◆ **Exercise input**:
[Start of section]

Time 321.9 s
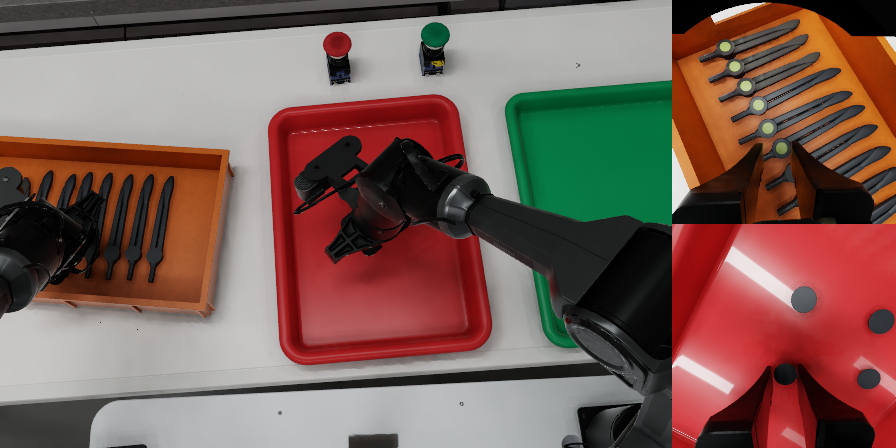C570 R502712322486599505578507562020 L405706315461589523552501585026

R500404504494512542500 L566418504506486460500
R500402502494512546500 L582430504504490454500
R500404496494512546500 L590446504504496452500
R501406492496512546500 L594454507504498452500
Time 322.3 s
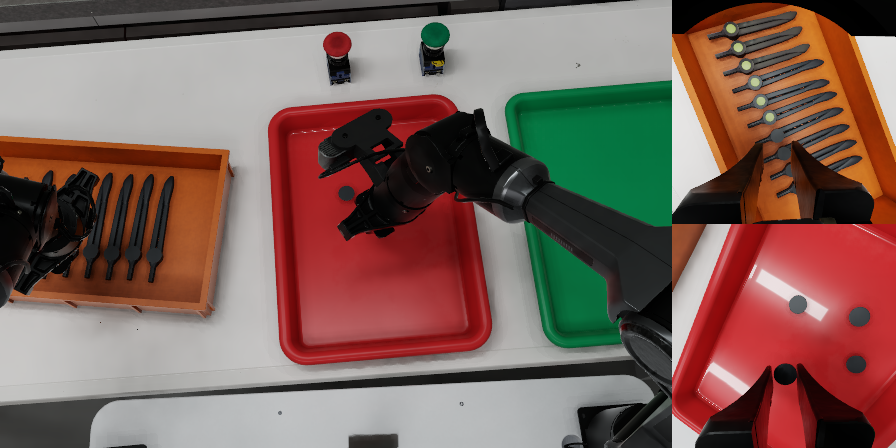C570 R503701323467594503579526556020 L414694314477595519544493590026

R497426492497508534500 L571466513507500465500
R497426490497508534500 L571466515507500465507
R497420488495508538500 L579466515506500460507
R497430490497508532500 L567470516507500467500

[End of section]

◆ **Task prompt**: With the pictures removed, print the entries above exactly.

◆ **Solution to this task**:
Time 321.9 s
C570 R502712322486599505578507562020 L405706315461589523552501585026

R500404504494512542500 L566418504506486460500
R500402502494512546500 L582430504504490454500
R500404496494512546500 L590446504504496452500
R501406492496512546500 L594454507504498452500
Time 322.3 s
C570 R503701323467594503579526556020 L414694314477595519544493590026

R497426492497508534500 L571466513507500465500
R497426490497508534500 L571466515507500465507
R497420488495508538500 L579466515506500460507
R497430490497508532500 L567470516507500467500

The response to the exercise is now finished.